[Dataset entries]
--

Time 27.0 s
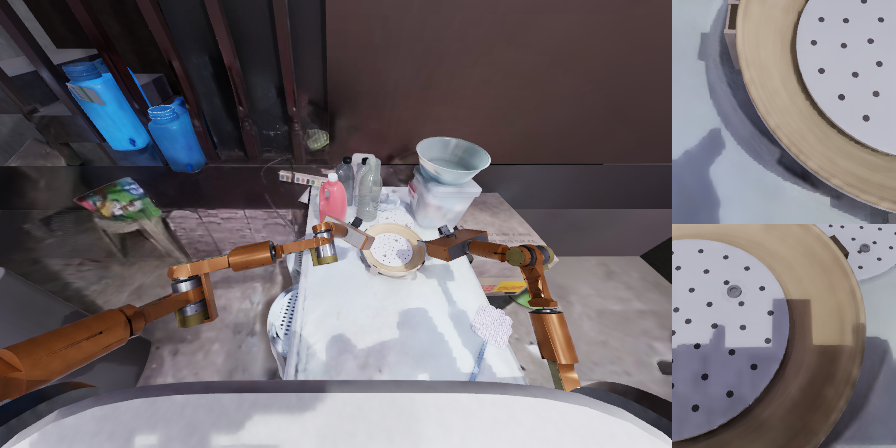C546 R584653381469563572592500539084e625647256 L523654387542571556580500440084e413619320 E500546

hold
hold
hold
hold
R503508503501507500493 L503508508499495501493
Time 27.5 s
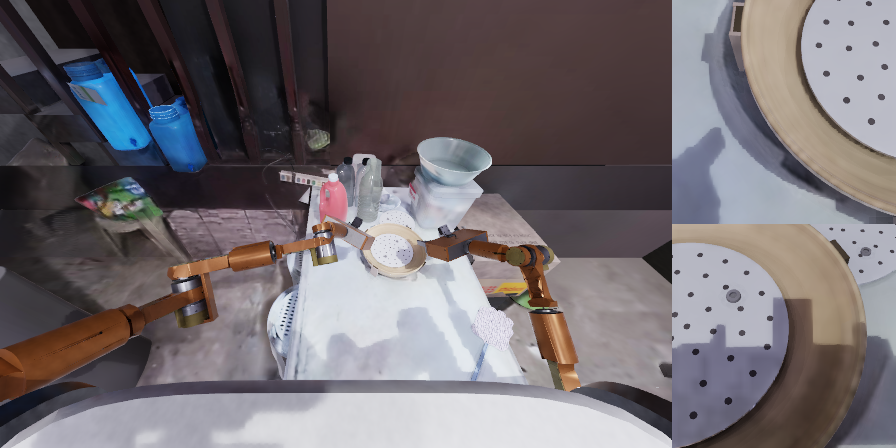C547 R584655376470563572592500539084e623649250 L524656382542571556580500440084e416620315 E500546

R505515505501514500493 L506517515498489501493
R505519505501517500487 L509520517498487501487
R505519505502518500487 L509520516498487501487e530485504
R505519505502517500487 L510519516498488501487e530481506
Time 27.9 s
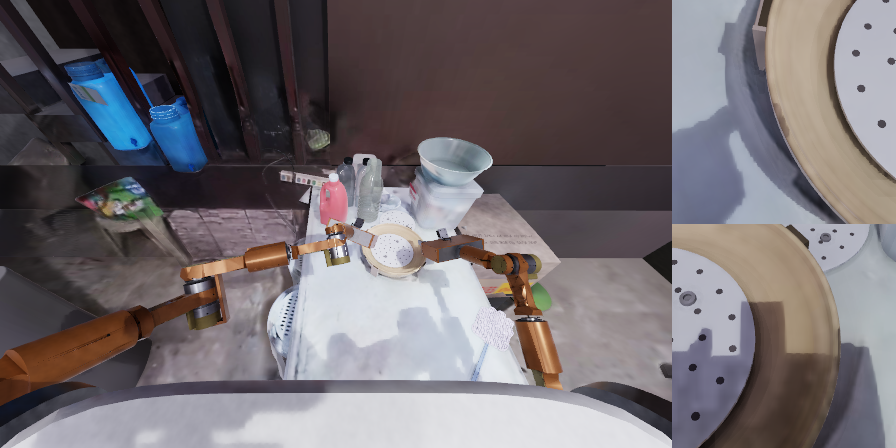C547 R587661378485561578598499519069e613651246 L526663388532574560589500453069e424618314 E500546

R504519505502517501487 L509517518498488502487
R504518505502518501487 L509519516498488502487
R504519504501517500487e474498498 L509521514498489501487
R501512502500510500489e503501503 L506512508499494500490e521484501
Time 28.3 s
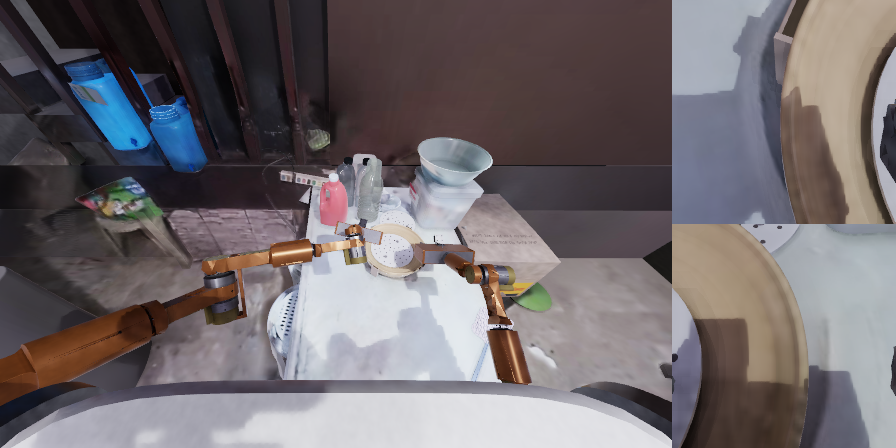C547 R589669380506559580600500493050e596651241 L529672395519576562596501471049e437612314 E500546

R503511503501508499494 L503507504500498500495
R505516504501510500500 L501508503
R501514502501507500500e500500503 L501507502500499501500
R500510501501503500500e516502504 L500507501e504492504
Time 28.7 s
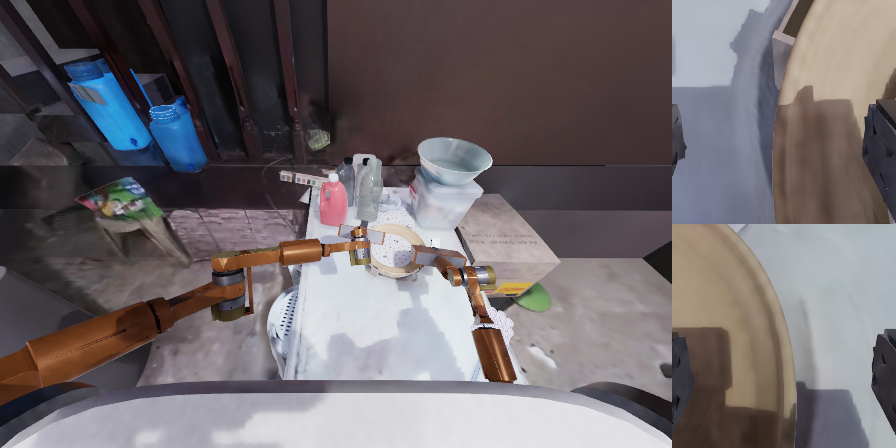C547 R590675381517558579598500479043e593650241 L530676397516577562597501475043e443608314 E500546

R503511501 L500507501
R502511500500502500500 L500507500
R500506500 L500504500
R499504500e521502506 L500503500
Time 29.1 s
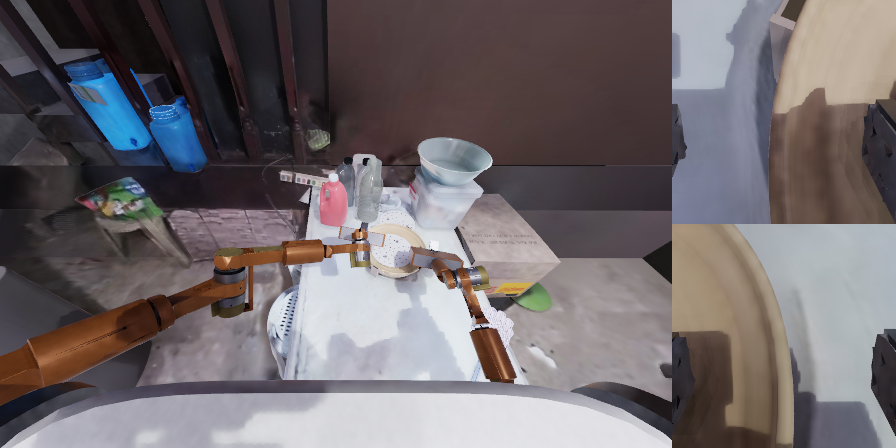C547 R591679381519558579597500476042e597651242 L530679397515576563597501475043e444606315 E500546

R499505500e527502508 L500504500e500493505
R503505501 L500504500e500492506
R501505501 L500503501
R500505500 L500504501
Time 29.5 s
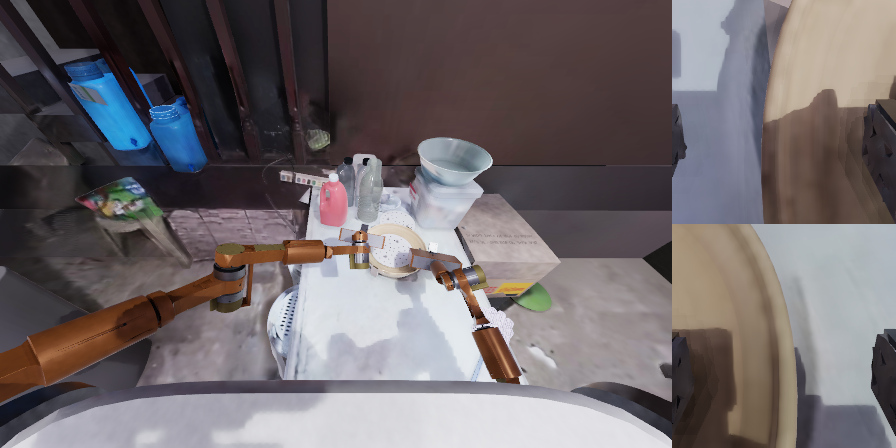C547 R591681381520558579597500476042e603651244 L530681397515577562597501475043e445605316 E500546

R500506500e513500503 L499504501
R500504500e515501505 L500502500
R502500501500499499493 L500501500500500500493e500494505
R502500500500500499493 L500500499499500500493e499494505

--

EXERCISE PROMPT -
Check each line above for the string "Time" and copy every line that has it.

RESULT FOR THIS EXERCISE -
Time 27.0 s
Time 27.5 s
Time 27.9 s
Time 28.3 s
Time 28.7 s
Time 29.1 s
Time 29.5 s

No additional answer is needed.